Re: UNION ALL has higher cost than inheritance

From

Tom Lane

Date:

21 October 2010, 10:57:52

Itagaki Takahiro <itagaki.takahiro@gmail.com> writes:
> On Thu, Oct 21, 2010 at 2:18 PM, Tom Lane <tgl@sss.pgh.pa.us> wrote:
>> The plan for UNION initially involves a couple of SubqueryScan nodes,
>> which impose an extra cost of cpu_tuple_cost per tuple.  Those later
>> get optimized away, but we don't try to readjust the cost estimates
>> for that.

> Thanks.
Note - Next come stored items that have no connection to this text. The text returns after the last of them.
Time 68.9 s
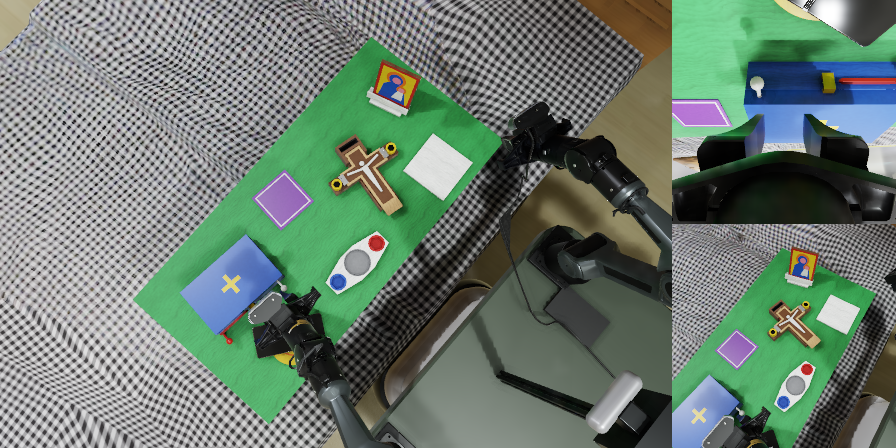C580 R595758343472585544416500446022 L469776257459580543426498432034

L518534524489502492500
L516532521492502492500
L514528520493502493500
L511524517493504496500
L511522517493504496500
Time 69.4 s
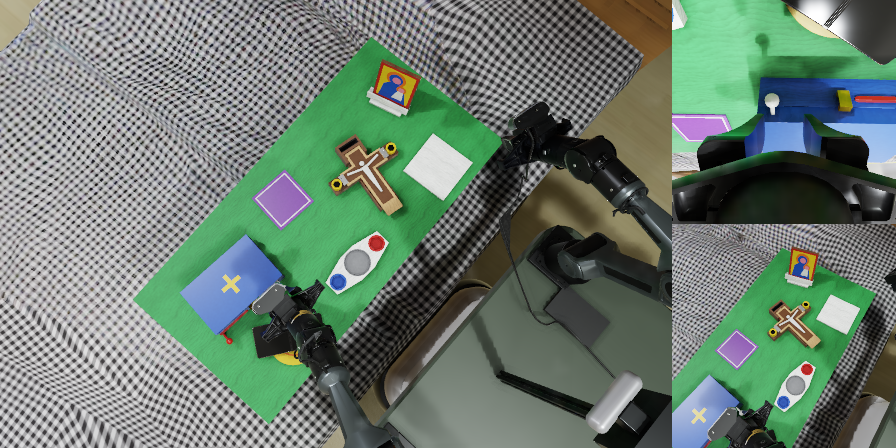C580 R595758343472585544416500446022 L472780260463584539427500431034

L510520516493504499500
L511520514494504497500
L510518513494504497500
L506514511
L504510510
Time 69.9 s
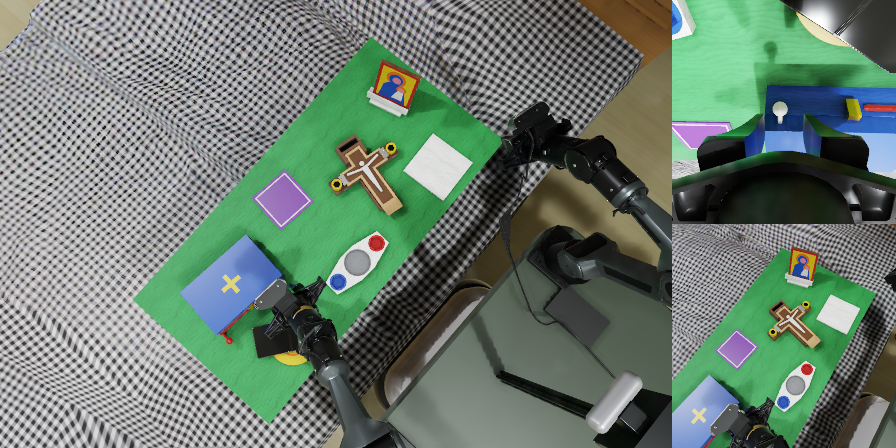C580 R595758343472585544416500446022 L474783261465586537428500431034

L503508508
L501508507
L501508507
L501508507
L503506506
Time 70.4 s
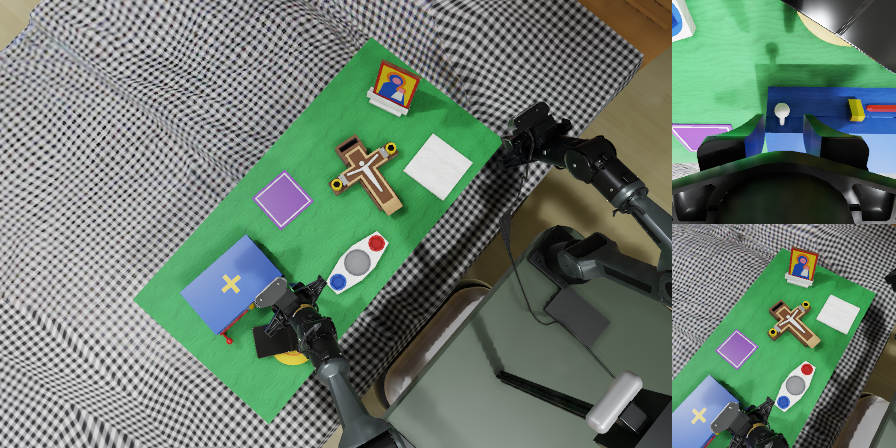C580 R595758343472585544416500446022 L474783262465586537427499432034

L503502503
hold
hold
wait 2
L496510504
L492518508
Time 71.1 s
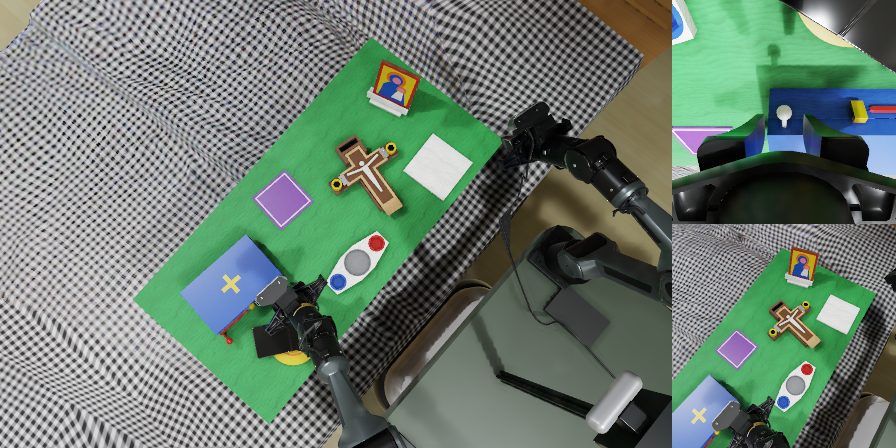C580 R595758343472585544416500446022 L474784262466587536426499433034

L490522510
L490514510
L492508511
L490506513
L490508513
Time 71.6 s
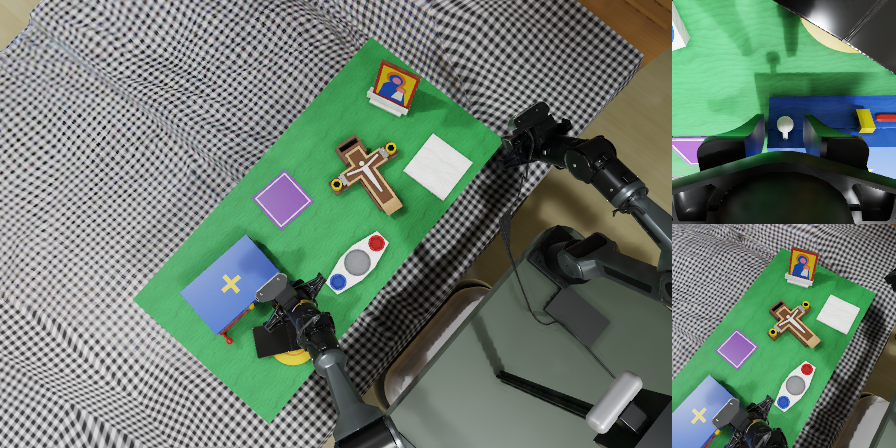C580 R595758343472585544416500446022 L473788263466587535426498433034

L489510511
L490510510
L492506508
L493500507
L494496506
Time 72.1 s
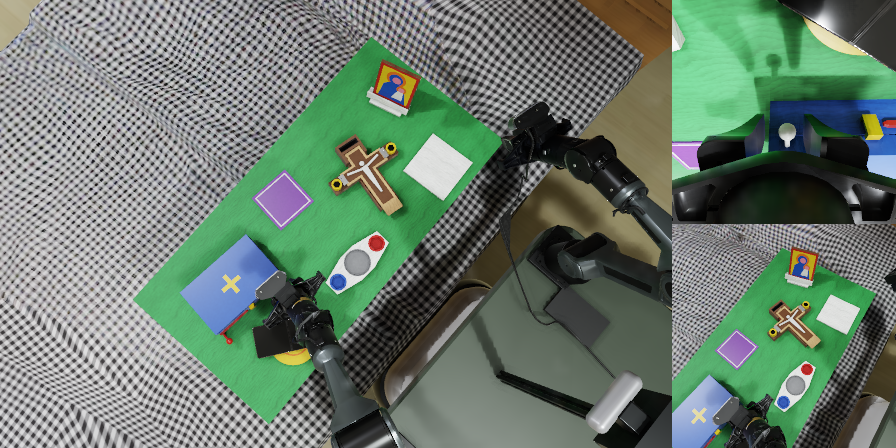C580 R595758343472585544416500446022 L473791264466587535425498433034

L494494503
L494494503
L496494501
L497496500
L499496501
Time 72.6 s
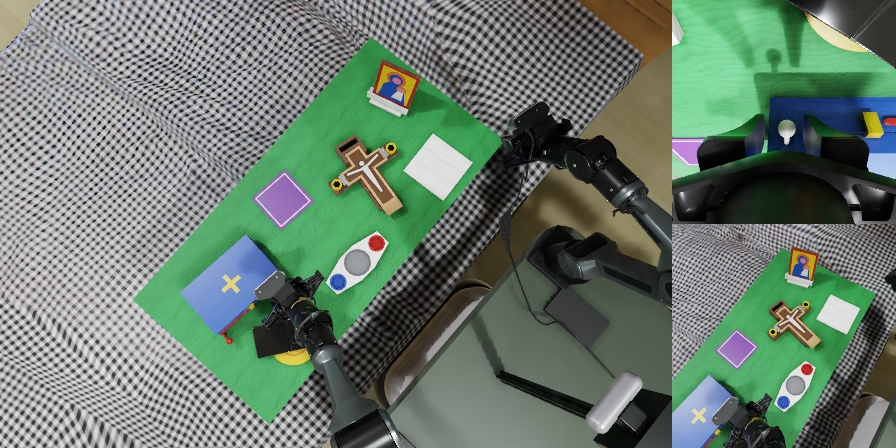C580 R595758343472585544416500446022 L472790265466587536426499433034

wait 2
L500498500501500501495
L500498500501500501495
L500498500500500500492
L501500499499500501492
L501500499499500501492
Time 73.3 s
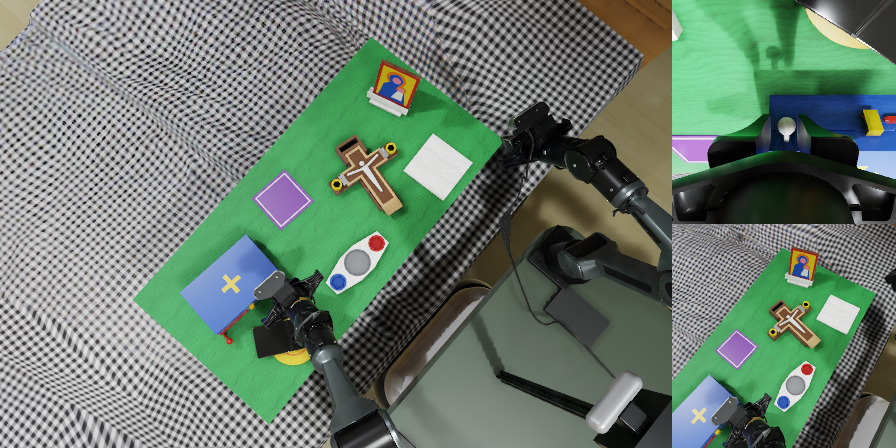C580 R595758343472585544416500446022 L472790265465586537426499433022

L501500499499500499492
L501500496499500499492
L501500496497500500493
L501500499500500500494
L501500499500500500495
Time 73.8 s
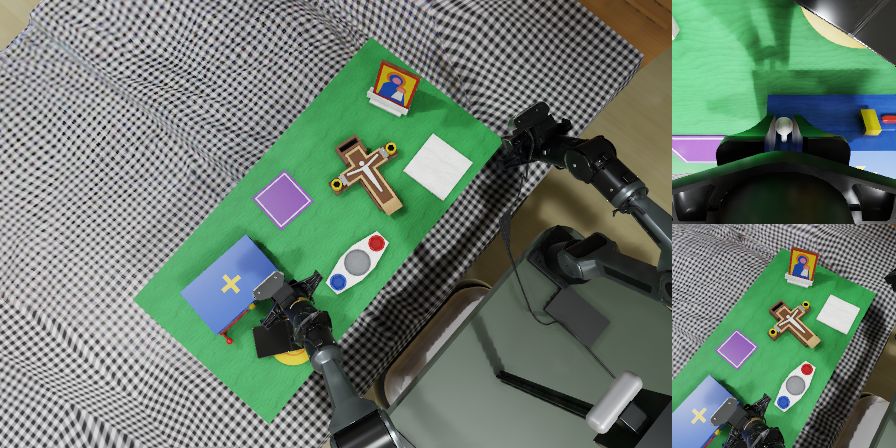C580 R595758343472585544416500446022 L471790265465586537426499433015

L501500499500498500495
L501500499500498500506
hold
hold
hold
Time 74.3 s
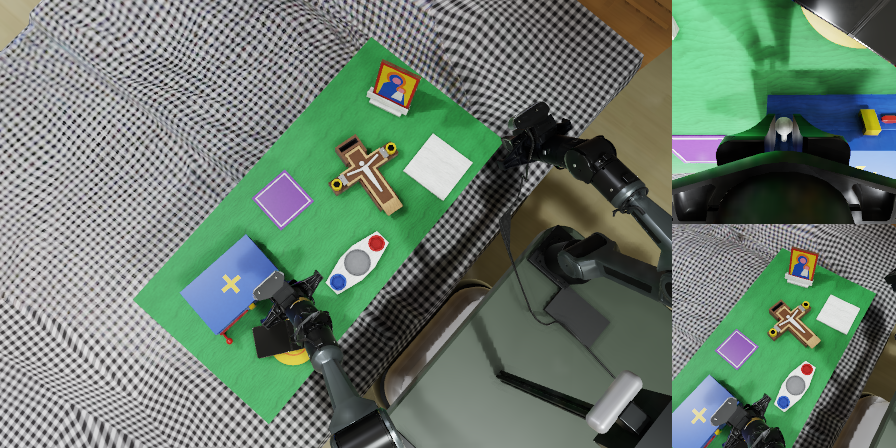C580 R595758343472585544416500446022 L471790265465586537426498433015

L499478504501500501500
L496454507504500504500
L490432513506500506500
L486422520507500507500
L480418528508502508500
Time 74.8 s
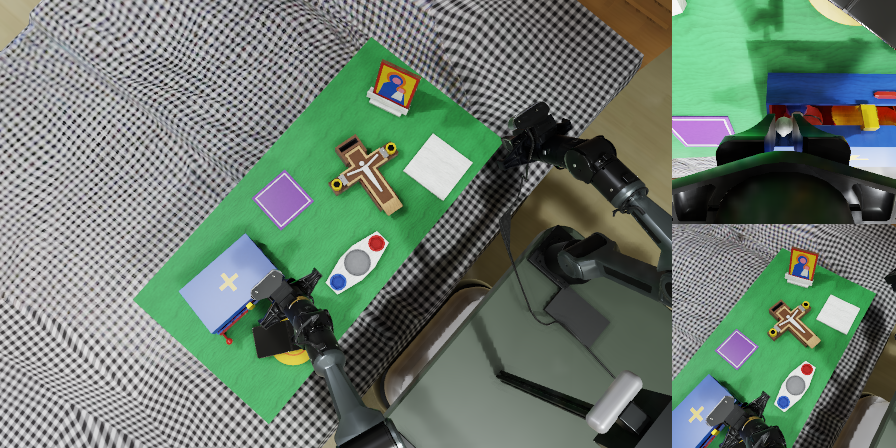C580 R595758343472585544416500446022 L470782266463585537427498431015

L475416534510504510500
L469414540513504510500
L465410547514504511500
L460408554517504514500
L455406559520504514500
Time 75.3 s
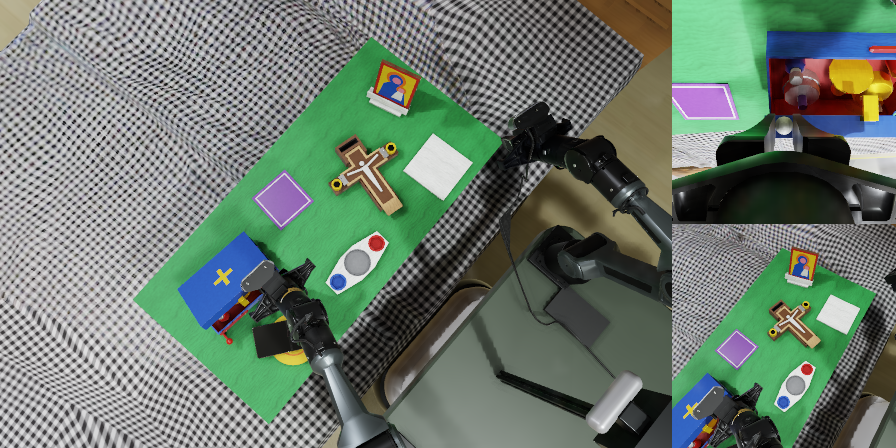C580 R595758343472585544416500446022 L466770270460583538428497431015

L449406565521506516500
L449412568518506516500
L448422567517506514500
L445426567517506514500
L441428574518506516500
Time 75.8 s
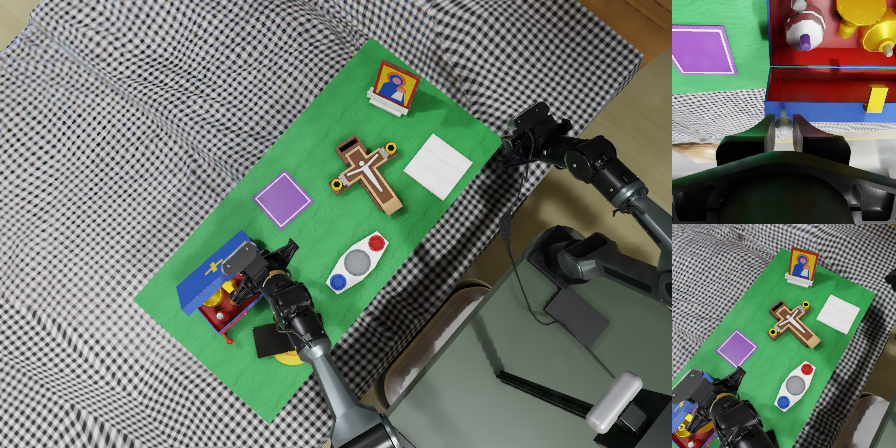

It also explains my another question why Merge Append cannot
> be used for UNION ALL plans.

Hmm, seems like the example you show ought to work.  I wonder if there
was an oversight in that patch...
        regards, tom lane

Re: UNION ALL has higher cost than inheritance

From

Greg Stark

Date:

21 October 2010, 15:11:36

On Thu, Oct 21, 2010 at 6:57 AM, Tom Lane <tgl@sss.pgh.pa.us> wrote:
>> Thanks. It also explains my another question why Merge Append cannot
>> be used for UNION ALL plans.
>
> Hmm, seems like the example you show ought to work.  I wonder if there
> was an oversight in that patch...
>

Huh, that definitely worked in the earlier versions of the patch (as
much as it "worked" at all)

--
greg

Re: UNION ALL has higher cost than inheritance

From

Tom Lane

Date:

21 October 2010, 18:19:31

Greg Stark <gsstark@mit.edu> writes:
> On Thu, Oct 21, 2010 at 6:57 AM, Tom Lane <tgl@sss.pgh.pa.us> wrote:
>>> Thanks. It also explains my another question why Merge Append cannot
>>> be used for UNION ALL plans.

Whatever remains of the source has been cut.